Articles
Seeing from the Top of the Wall
by Lonnie Lane
A number of years ago while walking through the old city of Jerusalem with my two daughters and two Israeli friends, we happened upon a small and seemingly very old door in the Wall of the old city. Trying the ancient iron handle on the door we found it opened to us. Intrigue nudged us forward and we decided to enter to see where it took us.
Once inside, we left behind the noisy sounds of the street and the heat as we entered the quiet coolness of an ancient stone corridor, as if we had stepped back in time to centuries before when the Wall was built. With some trepidation we began to follow the path and soon realized the Wall was constructed so people could get from one point to another within the Wall. We followed the pathway of huge stones which lay under our feet and lined the walls and ‘ceiling’ above us. We marveled at the Hebrew ingenuity in building this ancient pathway wondering how they got stones of such enormous proportions inside the Wall. This was clearly unlike anything I’d ever experienced before.
Sometimes the way was almost flat while other times the incline caused us to stop talking as we needed our breath to climb. At times, we had to bend over as we walked because the ceiling was too low to stand. Air seemed more available at some times than others. I prayed my way through each step as we continued along in the semi-darkness, not wanting to export the claustrophobia I was feeling to anyone else. That there was any light at all was somewhat perplexing to us, but it seemed to come from ahead of us which kept us moving toward it. Occasionally, the width narrowed from a comfortable six feet across where we could walk side by side to being so narrow that we had to turn sideways and inch our way through, one at a time. Breathing became a heart-beating focused activity for me at such times.
After about forty-five minutes inside the wall we came to an abrupt turn and were suddenly accosted by a burst of light, painful to our eyes, causing us to shut them for only a moment while they adjusted, but then saw that before us was an opening into which the light poured. What I’m about to tell you all happened within a matter of seconds. We each stepped through the opening to find ourselves on a very narrow and steeply-sloping ledge which caused each of us, one by one as we came through the opening, to throw ourselves back up against the wall lest we slip and plummet down from what I realized was a very high point overlooking the Western Wall. As I gasped at the awesome view, I simultaneously became aware of three Israeli soldiers guarding the area, two of whom immediately pivoted toward us pointing their Uzi rifles at us demanding to know what we were doing there. We had come upon the shomerim, the watchmen, on the wall.* The third soldier kept his watch and his Uzi focused on the area below.
Through the turrets on the top of the wall soldiers evidently guard the city and specifically from where we now were, the area of the Temple Mount and the Western Wall, though I could see for miles beyond. I wondered, how many watchmen over millennia had guarded Jerusalem from this very vantage point?

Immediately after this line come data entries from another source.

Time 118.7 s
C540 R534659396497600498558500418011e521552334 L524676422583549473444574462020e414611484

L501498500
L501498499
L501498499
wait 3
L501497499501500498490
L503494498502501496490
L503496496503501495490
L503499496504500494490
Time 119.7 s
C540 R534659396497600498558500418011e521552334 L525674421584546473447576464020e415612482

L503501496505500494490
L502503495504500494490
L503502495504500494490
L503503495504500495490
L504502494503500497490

While our friends explained how we’d found the door and followed the path, knowing I was seeing something few have been privileged to see, and aware that this was a once in a lifetime experience, I took in as much as I could, trying to memorize the sight so I’d never forget it. We were ordered to turn back and to return from whence we came and to get out of the Wall as quickly as possible. Thankful not to have been shot and to have been let go so easily, we turned back inside the Wall and much more easily and quickly, gravity being with us, made our way back to the heat and the street and the sounds of ‘today.’

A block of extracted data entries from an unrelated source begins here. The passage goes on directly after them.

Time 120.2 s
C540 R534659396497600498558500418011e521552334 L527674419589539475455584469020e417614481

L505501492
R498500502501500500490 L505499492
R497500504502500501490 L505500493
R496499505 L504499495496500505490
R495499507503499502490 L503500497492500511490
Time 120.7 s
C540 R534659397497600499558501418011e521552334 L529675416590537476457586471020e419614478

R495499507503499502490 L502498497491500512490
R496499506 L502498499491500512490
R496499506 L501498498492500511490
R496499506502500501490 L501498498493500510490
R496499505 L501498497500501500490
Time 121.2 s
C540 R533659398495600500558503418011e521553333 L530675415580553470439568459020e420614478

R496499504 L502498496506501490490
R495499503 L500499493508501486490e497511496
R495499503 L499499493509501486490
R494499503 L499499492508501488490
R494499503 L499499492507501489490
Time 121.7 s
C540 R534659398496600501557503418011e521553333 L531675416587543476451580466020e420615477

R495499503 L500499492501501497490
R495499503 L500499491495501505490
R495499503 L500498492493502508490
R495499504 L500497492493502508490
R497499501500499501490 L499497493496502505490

I have often thought of this experience with regard to being a shomer, a watchman. These soldiers were hidden, unrecognized and unacknowledged by those whom they were guarding as they faithfully kept alert and watchful for what might be threatening or harmful. Their self-identity was clearly that of doing their part as loyal members of an army that is effective in accomplishing the tasks of defending the Land. In the same way, we as intercessors are shomerim, more often than not, hidden, unrecognized and generally unacknowledged (except by God) as we too guard the Land, be it a person, ministry or nation. As we each take our place on the Wall, wherever God has placed us, each seeing from our own vantage point as God gives us insight and discernment, we do so with a great sense of being loyal to our King and defenders of His Kingdom.
We may have walked through a door no one around us seems to have noticed. We may have had to walk a sometimes threatening and narrow pathway, wondering just where the path we are on will lead us, even feeling breathless at times. We may have found ourselves faced with more darkness than we found comfortable, but we continue to pray for the sake of others as we head for the Light, with the Rock beneath our feet. We continue upward and onward for the promise of seeing from the top of the Wall, doing the work of the Lord who is The Intercessor, and in doing so, we experience what those who don’t make the journey never do. Because in being a shomer the awe and the joy are ours knowing we can get to see the Land from God’s perspective, and we get to see and know what cannot be known except from the place of the shomerim.
Thank you for taking your place on the wall for Sid and Messianic Vision Ministries.
*(Note: shomerim (pronounced show-mare-eem) is plural for shomer (show-mare).